想像力が役立つ

リーダーたるもの想像力が欠けていては勤まらない。JR東海の葛西敬之代表取締役名誉会長も、民営化に取り組む過程では、課長という立場で圧倒的な力を持つ労働組合を敵に回して、「組合は何を考えているのか」、「次にどう出てくるのか」といった想像力が、戦略を練るのに役立ったと振り返る。

自動車メーカーのマツダの金井誠太会長も、性能とコストはトレードオフな関係だが、普通に考えて「無理です」と結論付けるのでなく、「そこをどう解決し、どちらも満足させる」ことが技術者の仕事であり、大切なところだと見る。
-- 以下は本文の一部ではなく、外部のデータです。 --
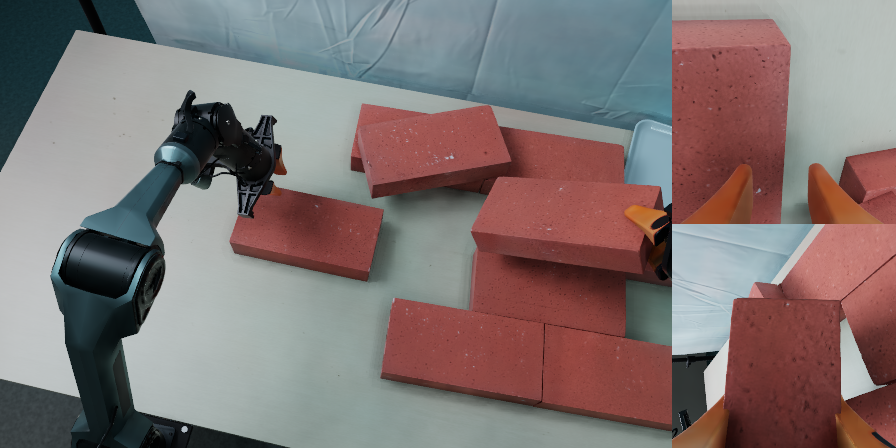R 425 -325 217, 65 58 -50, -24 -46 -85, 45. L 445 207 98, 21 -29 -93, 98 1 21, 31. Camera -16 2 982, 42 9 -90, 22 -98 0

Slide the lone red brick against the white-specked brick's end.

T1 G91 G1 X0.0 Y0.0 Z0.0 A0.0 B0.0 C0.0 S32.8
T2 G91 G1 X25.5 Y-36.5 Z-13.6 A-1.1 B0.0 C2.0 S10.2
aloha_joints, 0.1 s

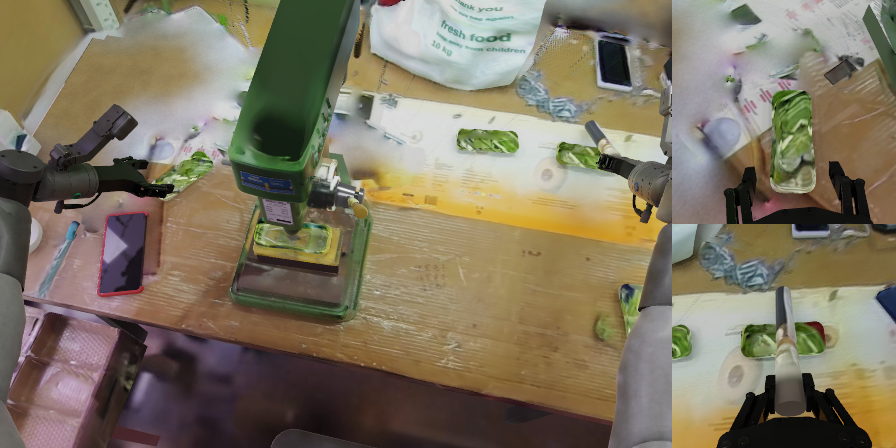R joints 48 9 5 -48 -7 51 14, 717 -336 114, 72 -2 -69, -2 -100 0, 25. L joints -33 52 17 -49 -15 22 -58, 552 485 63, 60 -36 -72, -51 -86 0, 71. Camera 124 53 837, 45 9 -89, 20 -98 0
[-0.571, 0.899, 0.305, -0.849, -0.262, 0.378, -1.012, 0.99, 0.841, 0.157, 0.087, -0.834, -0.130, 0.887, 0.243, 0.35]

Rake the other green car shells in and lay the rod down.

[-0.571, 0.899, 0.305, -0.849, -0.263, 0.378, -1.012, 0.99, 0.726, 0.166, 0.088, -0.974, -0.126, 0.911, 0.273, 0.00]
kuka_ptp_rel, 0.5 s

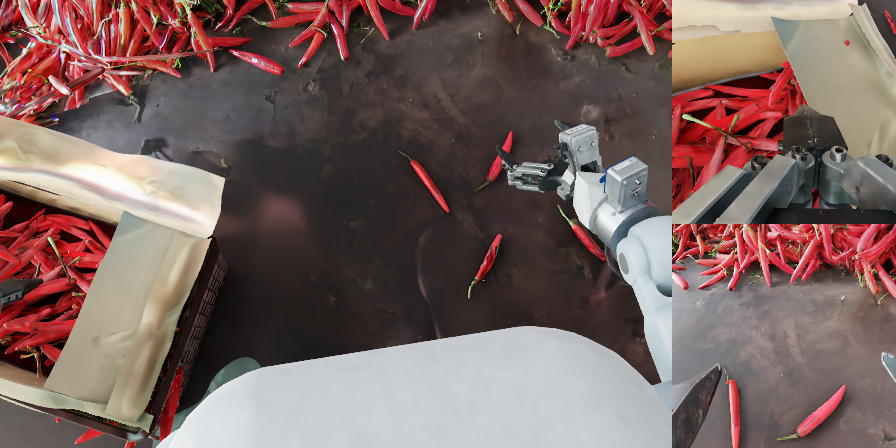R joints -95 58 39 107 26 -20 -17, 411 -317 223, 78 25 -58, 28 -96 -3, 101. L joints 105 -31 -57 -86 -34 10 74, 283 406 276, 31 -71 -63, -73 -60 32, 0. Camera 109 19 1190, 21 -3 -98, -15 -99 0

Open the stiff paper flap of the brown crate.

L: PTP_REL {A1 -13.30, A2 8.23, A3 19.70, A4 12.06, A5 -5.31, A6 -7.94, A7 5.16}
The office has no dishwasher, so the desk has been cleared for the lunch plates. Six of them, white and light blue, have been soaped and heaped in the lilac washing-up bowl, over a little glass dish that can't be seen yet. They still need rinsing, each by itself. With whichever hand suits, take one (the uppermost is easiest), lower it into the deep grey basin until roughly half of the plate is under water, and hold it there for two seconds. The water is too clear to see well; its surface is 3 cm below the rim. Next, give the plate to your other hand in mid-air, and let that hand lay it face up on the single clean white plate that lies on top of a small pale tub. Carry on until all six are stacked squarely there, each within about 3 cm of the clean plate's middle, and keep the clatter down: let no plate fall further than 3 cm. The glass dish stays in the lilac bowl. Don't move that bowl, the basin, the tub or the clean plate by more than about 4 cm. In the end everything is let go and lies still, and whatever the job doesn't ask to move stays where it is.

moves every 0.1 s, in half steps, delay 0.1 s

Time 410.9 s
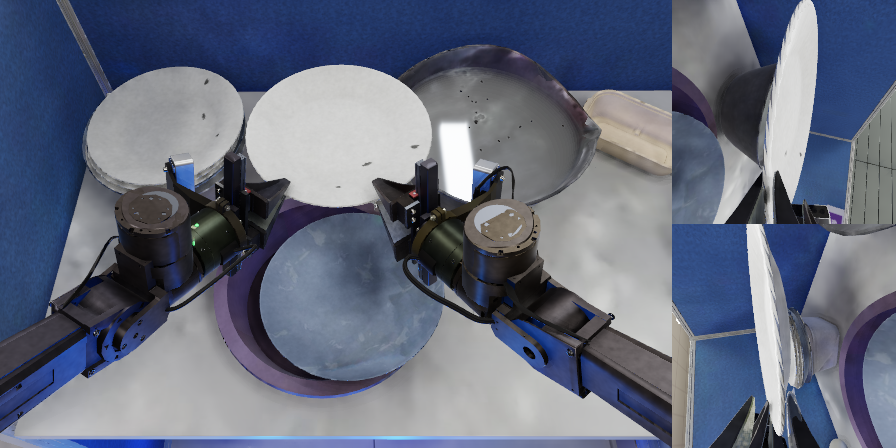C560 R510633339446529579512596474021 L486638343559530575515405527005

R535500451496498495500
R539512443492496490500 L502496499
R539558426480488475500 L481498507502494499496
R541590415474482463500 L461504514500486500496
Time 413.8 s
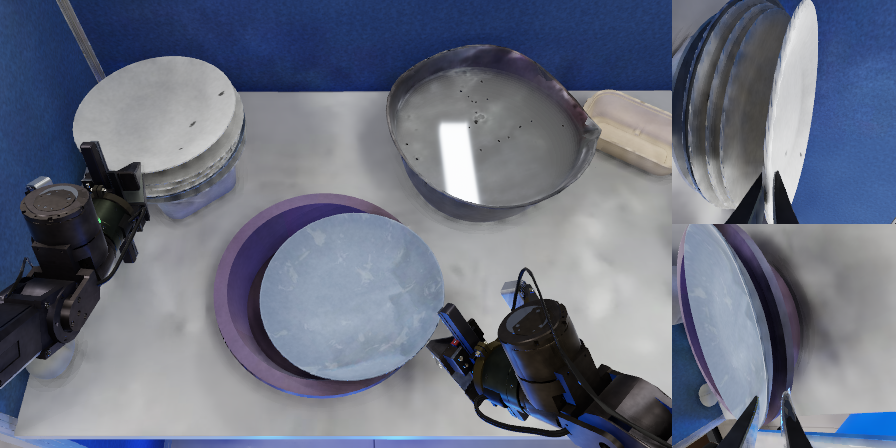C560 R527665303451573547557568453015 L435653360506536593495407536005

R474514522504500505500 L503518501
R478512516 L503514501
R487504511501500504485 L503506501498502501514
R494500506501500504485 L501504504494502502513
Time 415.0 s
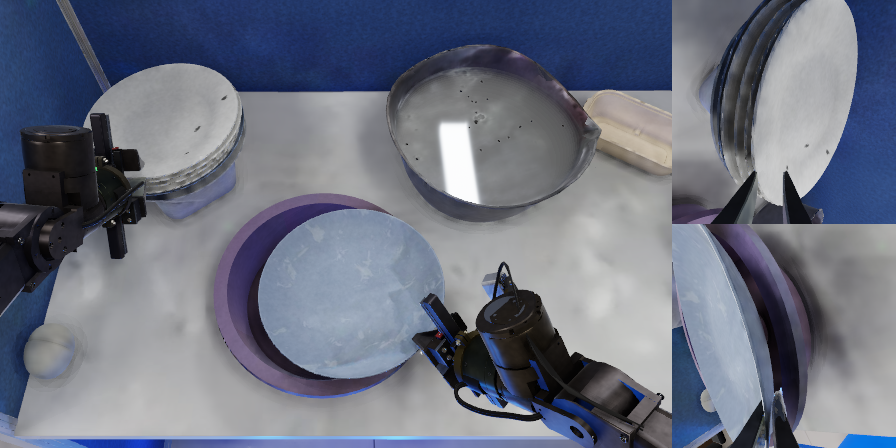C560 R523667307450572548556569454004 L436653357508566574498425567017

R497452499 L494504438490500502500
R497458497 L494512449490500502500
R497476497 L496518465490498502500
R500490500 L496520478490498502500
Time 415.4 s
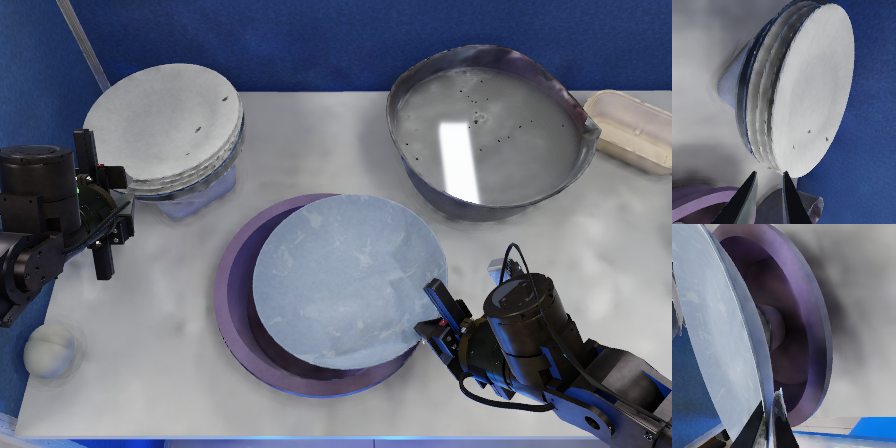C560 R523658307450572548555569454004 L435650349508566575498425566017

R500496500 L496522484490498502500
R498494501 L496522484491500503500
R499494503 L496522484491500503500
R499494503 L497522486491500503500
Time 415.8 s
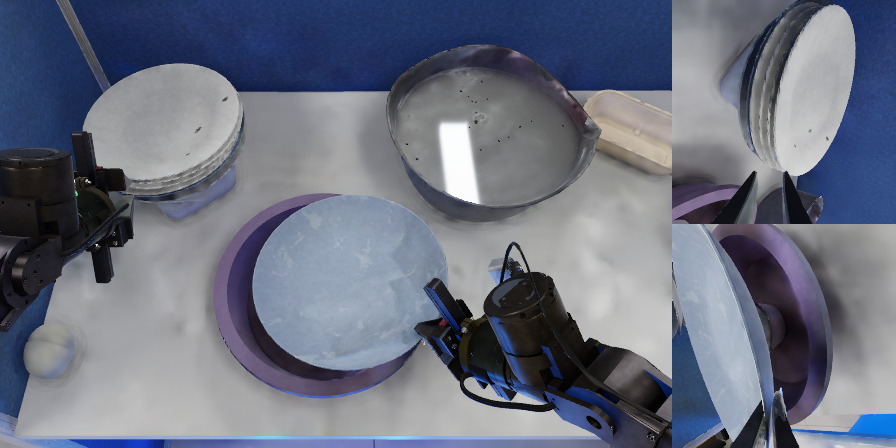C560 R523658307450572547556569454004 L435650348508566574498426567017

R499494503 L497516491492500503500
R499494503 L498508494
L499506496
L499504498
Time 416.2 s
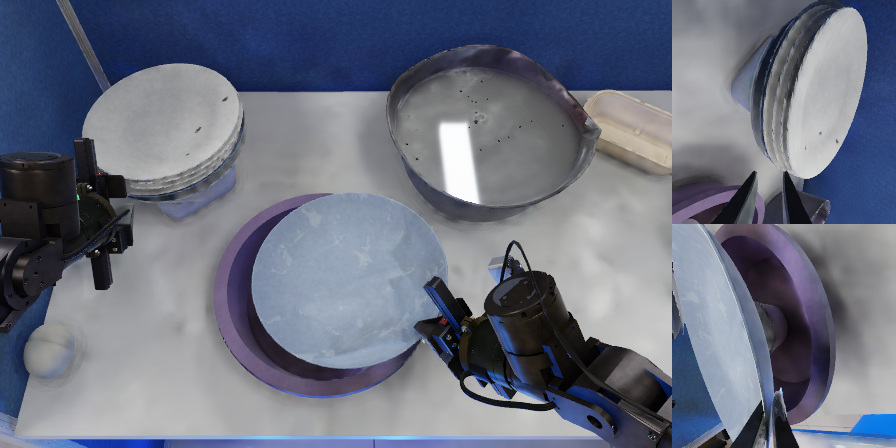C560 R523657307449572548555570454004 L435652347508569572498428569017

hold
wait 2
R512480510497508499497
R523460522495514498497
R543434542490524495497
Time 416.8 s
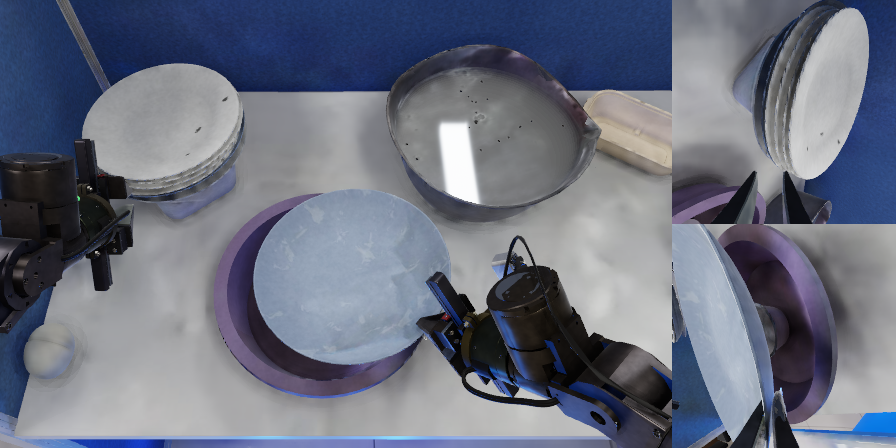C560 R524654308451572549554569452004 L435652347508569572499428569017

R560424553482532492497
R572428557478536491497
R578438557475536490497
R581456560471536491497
「同じコストで最も性能が良いのも世界一ですし、同じ性能なら最も安く造るのも世界一です」と。

課題そのものを探せ

葛西氏は「人間の世の中だから、他人の「気持ちや様々な情報に対する繊細な感受性も不可欠でしょう。でも、「今は説明責任(アカウンタビリティー)が重視される傾向になって、自分で想像力や創造力を働かせることや直観力が失われてしまいました」と最近の傾向を嘆く。

今は大学で良い成績の学生が登用される傾向にあるが、「テストでは良い点を取れても、世の中に出ると課題そのものが分からない」と実社会との乖離を指摘する。「実社会で活躍するためには、自分で物を見て、自分で判断する。自分で進路を決めて、その責任を自分で取るという生き方に切り替えなくてはいけません」と警告も発する。

様々な選考基準

今年も就職活動が解禁となり、来年に卒業する学生のリクルートスーツ姿を街中でよく見かけるようになった。特に中小企業にとっては、学生の採用には頭を痛めていることだろう。その採用に当たっては、一律に学力の良い学生を狙うのではなく、「想像力」豊かな学生を選ぶように選抜方法を工夫するのもいいかもしれない。

以前から伝えられている話の中に、就職面接時の受付時の態度や、待合室での態度から選考の参考にしているというところがあったり、飲み会やランチ会での態度から選考するところがあったりと様々だ。学力以外にも選考基準を設けることは良いとして、是非そうした中で学生の想像力にも思いを馳せてもらいたい。

「そんなはずじゃなかった」と言わないために

一方、学生はどんな意識で企業を回っているのか、もう大学を卒業して数十年経つ者から見てうかがい知ることもできないが、街中を歩くリクルート学生の表情を見ていると、人手不足が慢性化する中の就職活動に以前ほど緊張感は見られない。そんな学生でも私が卒業した時の行き当たりばったりの就職活動よりかは余程勉強していることだろう。

いろいろな選考方法があるということは、いろいろな角度から見られるということで、見られる学生としては大変だろうなあとは思うものの、それで企業側と互いの思うところが合えば良い。何しろ、せっかく入った新入社員も3年の内に3割以上が退職してしまうというご時勢だ。その対策まで想像しておかねばならないとしたら悲しい。